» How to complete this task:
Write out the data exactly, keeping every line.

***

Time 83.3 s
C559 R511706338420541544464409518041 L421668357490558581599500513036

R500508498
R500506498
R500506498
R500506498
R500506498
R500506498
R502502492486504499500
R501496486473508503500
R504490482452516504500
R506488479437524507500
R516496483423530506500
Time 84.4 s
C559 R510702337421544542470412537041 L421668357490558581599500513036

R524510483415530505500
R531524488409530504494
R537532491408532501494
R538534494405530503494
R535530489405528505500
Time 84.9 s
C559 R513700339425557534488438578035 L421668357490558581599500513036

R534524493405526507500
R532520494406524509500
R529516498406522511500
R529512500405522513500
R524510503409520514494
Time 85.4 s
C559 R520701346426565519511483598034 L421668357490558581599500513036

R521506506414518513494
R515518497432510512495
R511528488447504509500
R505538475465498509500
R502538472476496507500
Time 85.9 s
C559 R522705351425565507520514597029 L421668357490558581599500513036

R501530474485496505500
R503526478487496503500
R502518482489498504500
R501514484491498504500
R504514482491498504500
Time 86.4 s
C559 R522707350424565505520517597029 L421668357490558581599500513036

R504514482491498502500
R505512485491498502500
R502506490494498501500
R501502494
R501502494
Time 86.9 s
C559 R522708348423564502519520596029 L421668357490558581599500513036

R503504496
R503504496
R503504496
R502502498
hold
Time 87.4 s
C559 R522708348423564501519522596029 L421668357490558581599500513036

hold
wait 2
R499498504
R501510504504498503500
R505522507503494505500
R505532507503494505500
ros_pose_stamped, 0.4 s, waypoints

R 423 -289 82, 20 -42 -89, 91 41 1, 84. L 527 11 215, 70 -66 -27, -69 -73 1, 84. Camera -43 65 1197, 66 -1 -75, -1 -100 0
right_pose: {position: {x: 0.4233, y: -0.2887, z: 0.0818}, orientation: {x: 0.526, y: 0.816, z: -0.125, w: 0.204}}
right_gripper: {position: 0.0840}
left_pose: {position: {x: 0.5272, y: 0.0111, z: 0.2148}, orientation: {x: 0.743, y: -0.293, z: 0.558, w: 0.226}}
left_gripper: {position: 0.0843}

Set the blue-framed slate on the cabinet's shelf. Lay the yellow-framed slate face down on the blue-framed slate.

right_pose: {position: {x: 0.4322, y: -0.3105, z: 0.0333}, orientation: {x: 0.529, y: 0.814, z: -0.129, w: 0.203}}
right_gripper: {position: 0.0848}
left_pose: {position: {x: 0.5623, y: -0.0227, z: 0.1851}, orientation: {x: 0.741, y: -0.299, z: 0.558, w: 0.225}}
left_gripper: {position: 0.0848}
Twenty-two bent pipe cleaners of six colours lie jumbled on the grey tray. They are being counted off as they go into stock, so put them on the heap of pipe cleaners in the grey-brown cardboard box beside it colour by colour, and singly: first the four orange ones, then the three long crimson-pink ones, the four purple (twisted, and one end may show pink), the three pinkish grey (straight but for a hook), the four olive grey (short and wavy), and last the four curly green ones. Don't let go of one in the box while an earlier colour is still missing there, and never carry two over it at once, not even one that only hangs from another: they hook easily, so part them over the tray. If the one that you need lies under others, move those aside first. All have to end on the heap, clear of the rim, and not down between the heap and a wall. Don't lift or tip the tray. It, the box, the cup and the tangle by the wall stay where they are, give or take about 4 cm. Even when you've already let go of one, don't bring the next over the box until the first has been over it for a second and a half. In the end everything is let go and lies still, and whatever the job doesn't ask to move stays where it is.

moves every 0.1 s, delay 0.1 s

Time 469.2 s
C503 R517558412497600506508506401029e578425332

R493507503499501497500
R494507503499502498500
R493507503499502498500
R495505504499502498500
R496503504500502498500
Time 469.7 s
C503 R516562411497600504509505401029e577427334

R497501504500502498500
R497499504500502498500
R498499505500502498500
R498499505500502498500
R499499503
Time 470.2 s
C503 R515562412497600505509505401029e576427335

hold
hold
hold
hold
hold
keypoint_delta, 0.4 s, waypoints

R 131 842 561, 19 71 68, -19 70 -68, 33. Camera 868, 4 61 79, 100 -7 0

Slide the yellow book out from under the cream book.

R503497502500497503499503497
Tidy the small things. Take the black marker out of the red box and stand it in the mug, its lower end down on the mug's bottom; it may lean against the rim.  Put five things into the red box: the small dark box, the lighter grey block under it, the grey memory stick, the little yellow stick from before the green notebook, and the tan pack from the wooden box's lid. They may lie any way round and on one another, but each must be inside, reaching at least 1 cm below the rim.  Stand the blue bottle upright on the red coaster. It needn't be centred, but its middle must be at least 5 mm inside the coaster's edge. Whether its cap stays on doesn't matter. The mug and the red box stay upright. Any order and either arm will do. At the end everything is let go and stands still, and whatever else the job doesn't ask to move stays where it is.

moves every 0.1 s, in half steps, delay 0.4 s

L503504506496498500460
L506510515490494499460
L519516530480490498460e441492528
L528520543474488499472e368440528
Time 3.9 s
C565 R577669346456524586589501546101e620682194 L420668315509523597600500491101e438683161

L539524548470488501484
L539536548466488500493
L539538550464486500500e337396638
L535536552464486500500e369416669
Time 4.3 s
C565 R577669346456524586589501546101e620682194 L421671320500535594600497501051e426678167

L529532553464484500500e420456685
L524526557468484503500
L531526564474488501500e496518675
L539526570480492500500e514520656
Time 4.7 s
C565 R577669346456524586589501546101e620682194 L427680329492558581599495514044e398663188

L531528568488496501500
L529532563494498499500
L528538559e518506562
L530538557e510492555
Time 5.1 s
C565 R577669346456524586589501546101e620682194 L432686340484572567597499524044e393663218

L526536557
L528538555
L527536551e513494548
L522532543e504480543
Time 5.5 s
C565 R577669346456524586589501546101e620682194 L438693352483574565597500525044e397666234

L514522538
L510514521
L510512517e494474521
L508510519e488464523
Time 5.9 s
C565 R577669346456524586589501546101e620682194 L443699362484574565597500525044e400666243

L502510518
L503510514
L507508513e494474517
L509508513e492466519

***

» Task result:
Time 83.3 s
C559 R511706338420541544464409518041 L421668357490558581599500513036

R500508498
R500506498
R500506498
R500506498
R500506498
R500506498
R502502492486504499500
R501496486473508503500
R504490482452516504500
R506488479437524507500
R516496483423530506500
Time 84.4 s
C559 R510702337421544542470412537041 L421668357490558581599500513036

R524510483415530505500
R531524488409530504494
R537532491408532501494
R538534494405530503494
R535530489405528505500
Time 84.9 s
C559 R513700339425557534488438578035 L421668357490558581599500513036

R534524493405526507500
R532520494406524509500
R529516498406522511500
R529512500405522513500
R524510503409520514494
Time 85.4 s
C559 R520701346426565519511483598034 L421668357490558581599500513036

R521506506414518513494
R515518497432510512495
R511528488447504509500
R505538475465498509500
R502538472476496507500
Time 85.9 s
C559 R522705351425565507520514597029 L421668357490558581599500513036

R501530474485496505500
R503526478487496503500
R502518482489498504500
R501514484491498504500
R504514482491498504500
Time 86.4 s
C559 R522707350424565505520517597029 L421668357490558581599500513036

R504514482491498502500
R505512485491498502500
R502506490494498501500
R501502494
R501502494
Time 86.9 s
C559 R522708348423564502519520596029 L421668357490558581599500513036

R503504496
R503504496
R503504496
R502502498
hold
Time 87.4 s
C559 R522708348423564501519522596029 L421668357490558581599500513036

hold
wait 2
R499498504
R501510504504498503500
R505522507503494505500
R505532507503494505500
ros_pose_stamped, 0.4 s, waypoints

R 423 -289 82, 20 -42 -89, 91 41 1, 84. L 527 11 215, 70 -66 -27, -69 -73 1, 84. Camera -43 65 1197, 66 -1 -75, -1 -100 0
right_pose: {position: {x: 0.4233, y: -0.2887, z: 0.0818}, orientation: {x: 0.526, y: 0.816, z: -0.125, w: 0.204}}
right_gripper: {position: 0.0840}
left_pose: {position: {x: 0.5272, y: 0.0111, z: 0.2148}, orientation: {x: 0.743, y: -0.293, z: 0.558, w: 0.226}}
left_gripper: {position: 0.0843}

Set the blue-framed slate on the cabinet's shelf. Lay the yellow-framed slate face down on the blue-framed slate.

right_pose: {position: {x: 0.4322, y: -0.3105, z: 0.0333}, orientation: {x: 0.529, y: 0.814, z: -0.129, w: 0.203}}
right_gripper: {position: 0.0848}
left_pose: {position: {x: 0.5623, y: -0.0227, z: 0.1851}, orientation: {x: 0.741, y: -0.299, z: 0.558, w: 0.225}}
left_gripper: {position: 0.0848}
Twenty-two bent pipe cleaners of six colours lie jumbled on the grey tray. They are being counted off as they go into stock, so put them on the heap of pipe cleaners in the grey-brown cardboard box beside it colour by colour, and singly: first the four orange ones, then the three long crimson-pink ones, the four purple (twisted, and one end may show pink), the three pinkish grey (straight but for a hook), the four olive grey (short and wavy), and last the four curly green ones. Don't let go of one in the box while an earlier colour is still missing there, and never carry two over it at once, not even one that only hangs from another: they hook easily, so part them over the tray. If the one that you need lies under others, move those aside first. All have to end on the heap, clear of the rim, and not down between the heap and a wall. Don't lift or tip the tray. It, the box, the cup and the tangle by the wall stay where they are, give or take about 4 cm. Even when you've already let go of one, don't bring the next over the box until the first has been over it for a second and a half. In the end everything is let go and lies still, and whatever the job doesn't ask to move stays where it is.

moves every 0.1 s, delay 0.1 s

Time 469.2 s
C503 R517558412497600506508506401029e578425332

R493507503499501497500
R494507503499502498500
R493507503499502498500
R495505504499502498500
R496503504500502498500
Time 469.7 s
C503 R516562411497600504509505401029e577427334

R497501504500502498500
R497499504500502498500
R498499505500502498500
R498499505500502498500
R499499503
Time 470.2 s
C503 R515562412497600505509505401029e576427335

hold
hold
hold
hold
hold
keypoint_delta, 0.4 s, waypoints

R 131 842 561, 19 71 68, -19 70 -68, 33. Camera 868, 4 61 79, 100 -7 0

Slide the yellow book out from under the cream book.

R503497502500497503499503497
Tidy the small things. Take the black marker out of the red box and stand it in the mug, its lower end down on the mug's bottom; it may lean against the rim.  Put five things into the red box: the small dark box, the lighter grey block under it, the grey memory stick, the little yellow stick from before the green notebook, and the tan pack from the wooden box's lid. They may lie any way round and on one another, but each must be inside, reaching at least 1 cm below the rim.  Stand the blue bottle upright on the red coaster. It needn't be centred, but its middle must be at least 5 mm inside the coaster's edge. Whether its cap stays on doesn't matter. The mug and the red box stay upright. Any order and either arm will do. At the end everything is let go and stands still, and whatever else the job doesn't ask to move stays where it is.

moves every 0.1 s, in half steps, delay 0.4 s

L503504506496498500460
L506510515490494499460
L519516530480490498460e441492528
L528520543474488499472e368440528
Time 3.9 s
C565 R577669346456524586589501546101e620682194 L420668315509523597600500491101e438683161

L539524548470488501484
L539536548466488500493
L539538550464486500500e337396638
L535536552464486500500e369416669
Time 4.3 s
C565 R577669346456524586589501546101e620682194 L421671320500535594600497501051e426678167

L529532553464484500500e420456685
L524526557468484503500
L531526564474488501500e496518675
L539526570480492500500e514520656
Time 4.7 s
C565 R577669346456524586589501546101e620682194 L427680329492558581599495514044e398663188

L531528568488496501500
L529532563494498499500
L528538559e518506562
L530538557e510492555
Time 5.1 s
C565 R577669346456524586589501546101e620682194 L432686340484572567597499524044e393663218

L526536557
L528538555
L527536551e513494548
L522532543e504480543
Time 5.5 s
C565 R577669346456524586589501546101e620682194 L438693352483574565597500525044e397666234

L514522538
L510514521
L510512517e494474521
L508510519e488464523
Time 5.9 s
C565 R577669346456524586589501546101e620682194 L443699362484574565597500525044e400666243

L502510518
L503510514
L507508513e494474517
L509508513e492466519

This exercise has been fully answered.